Interior Minister Ihor Klymenko said the rescuers in Kharkiv were killed by a second Russian strike as they fought a blaze caused by an earlier attack, and that at least five other emergency workers were wounded.
Powerful explosions echoed across Kyiv in a wave of ballistic missiles followed by Shahed drones, officials said, as many people sought shelter underground and authorities urged residents to take cover. "Kyiv is under the main strike. There is significant destruction of civilian infrastructure," Klymenko said.
Tymur Tkachenko, head of the Kyiv City Military Administration, said five strikes hit civilian sites in the city's Shevchenkivskyi district in less than 30 minutes, including a 25-story apartment building, and that a market and a grocery store caught fire. He said a nine-story residential building in the Obolonskyi district took a direct hit and accused Russia of striking apartment blocks on purpose.
Journalists across Kyiv witnessed residents running through the streets as projectiles were intercepted overhead and glowing debris fell across the darkened city, and officials said the assault killed five people and wounded 34 in the capital.
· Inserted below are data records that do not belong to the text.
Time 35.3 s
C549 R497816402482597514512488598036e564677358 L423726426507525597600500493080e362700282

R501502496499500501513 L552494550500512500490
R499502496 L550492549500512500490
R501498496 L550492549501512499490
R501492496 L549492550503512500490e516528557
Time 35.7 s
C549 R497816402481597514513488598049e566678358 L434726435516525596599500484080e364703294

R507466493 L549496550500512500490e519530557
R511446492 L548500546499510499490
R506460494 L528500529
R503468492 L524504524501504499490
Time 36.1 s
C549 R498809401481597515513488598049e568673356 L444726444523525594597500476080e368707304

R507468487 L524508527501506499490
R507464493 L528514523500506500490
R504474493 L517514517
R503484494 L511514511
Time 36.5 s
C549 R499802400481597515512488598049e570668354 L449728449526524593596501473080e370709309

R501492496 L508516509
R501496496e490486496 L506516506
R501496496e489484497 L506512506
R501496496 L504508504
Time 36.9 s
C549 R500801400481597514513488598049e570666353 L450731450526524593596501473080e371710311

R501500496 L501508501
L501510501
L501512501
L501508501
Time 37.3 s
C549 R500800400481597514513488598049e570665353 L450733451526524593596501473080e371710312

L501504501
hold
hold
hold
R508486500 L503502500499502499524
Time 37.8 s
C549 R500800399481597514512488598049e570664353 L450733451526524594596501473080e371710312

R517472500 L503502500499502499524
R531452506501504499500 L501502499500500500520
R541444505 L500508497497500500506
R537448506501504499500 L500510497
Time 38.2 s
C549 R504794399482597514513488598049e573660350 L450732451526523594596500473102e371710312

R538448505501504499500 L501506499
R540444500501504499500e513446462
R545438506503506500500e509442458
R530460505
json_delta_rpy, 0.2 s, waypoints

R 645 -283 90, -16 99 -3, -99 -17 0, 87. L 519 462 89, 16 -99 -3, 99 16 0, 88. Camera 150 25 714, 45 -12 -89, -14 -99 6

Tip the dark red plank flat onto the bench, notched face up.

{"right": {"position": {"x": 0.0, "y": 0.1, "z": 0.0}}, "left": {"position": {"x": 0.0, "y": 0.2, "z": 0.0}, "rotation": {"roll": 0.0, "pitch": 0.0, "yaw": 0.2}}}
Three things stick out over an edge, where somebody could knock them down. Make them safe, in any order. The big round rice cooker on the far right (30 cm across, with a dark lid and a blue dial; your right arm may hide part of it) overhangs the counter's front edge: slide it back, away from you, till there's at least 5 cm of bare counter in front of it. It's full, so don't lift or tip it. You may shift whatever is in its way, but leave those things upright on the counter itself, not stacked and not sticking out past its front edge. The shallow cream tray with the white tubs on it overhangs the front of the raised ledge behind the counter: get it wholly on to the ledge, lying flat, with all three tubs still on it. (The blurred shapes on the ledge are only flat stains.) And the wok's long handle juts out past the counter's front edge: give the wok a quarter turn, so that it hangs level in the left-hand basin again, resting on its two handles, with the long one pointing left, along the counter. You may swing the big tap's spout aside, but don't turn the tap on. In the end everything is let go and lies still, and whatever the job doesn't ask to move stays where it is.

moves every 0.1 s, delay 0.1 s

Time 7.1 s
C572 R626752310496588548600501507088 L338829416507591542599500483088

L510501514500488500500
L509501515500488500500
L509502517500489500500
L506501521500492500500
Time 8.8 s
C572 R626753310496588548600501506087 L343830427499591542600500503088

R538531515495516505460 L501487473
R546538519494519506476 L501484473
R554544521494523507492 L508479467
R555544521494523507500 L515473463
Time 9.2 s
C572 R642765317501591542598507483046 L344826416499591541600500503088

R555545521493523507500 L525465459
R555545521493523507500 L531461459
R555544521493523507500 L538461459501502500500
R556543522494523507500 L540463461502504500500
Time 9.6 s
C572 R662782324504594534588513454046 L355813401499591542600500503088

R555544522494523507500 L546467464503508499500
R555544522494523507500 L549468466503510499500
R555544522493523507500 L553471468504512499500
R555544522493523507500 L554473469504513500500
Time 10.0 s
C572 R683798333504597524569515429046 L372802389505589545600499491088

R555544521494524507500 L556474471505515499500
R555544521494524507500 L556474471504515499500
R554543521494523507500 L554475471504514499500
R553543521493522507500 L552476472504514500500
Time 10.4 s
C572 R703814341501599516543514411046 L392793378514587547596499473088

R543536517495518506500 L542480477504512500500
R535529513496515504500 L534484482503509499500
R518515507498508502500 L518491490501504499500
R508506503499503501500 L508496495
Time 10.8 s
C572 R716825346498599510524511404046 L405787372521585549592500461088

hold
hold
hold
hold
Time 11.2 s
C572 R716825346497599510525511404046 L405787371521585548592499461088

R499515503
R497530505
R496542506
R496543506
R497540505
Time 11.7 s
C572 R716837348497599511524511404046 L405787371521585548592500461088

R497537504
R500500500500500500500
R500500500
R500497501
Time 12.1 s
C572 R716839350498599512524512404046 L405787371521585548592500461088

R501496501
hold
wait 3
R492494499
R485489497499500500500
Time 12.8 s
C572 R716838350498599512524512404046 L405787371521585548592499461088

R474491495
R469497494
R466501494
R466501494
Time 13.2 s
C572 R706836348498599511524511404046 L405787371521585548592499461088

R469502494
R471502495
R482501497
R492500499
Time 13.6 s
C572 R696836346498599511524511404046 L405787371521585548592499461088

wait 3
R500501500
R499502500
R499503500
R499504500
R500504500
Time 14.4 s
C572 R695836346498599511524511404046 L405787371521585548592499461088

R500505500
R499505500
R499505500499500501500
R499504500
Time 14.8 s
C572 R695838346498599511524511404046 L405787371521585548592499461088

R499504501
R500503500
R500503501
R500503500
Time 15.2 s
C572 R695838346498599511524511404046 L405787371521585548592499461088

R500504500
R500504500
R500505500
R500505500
Ukraine's air force said Moscow fired 70 missiles and 611 drones, mainly targeting Kyiv, and that Ukrainian defenses had downed 50 of the missiles and 582 of the drones. Russia's military said it had carried out a "massive strike" on military sites in Kyiv as well as the Kharkiv and Dnipro regions but denied targeting the Lavra, saying it was hit by an outdated U.S. Patriot air defense missile.
President Volodymyr Zelenskyy called for more pressure on Moscow from G7 leaders and described the attack as "one of Russia's most serious crimes against Christian culture to date." European Commission President Ursula von der Leyen said G7 leaders will "discuss the next steps to increase pressure on Russia, bring (Russian President Vladimir) Putin to the negotiating table, and end this senseless killing." French Foreign Minister Jean-Noel Barrot compared the strike to a bombing of Notre Dame, and French President Emmanuel Macron said the attack only strengthened the determination of Ukraine's allies to pursue a ceasefire and work toward peace.
Damage at the Kyiv-Pechersk Lavra was substantial, with the roof of the Dormition Cathedral set on fire, rescuers carefully cleaning up rubble on the monastery grounds and church bells ringing the Ukrainian anthem. A building in the capital's Mystetsky Arsenal National Art and Museum Complex also caught fire. The Dormition Cathedral was almost completely destroyed during World War II and was rebuilt in the 1990s, and the Russian Orthodox Church administered the site via its Ukrainian branch for centuries; monks serving in the Ukrainian branch of the Moscow church were evicted from the monastery in 2022-2023 after being accused of ties to Russia.
Ukrainian officials also reported a separate drone strike inside Russia that killed three people and wounded three others in the city of Tula, regional governor Dmitry Milyaev said.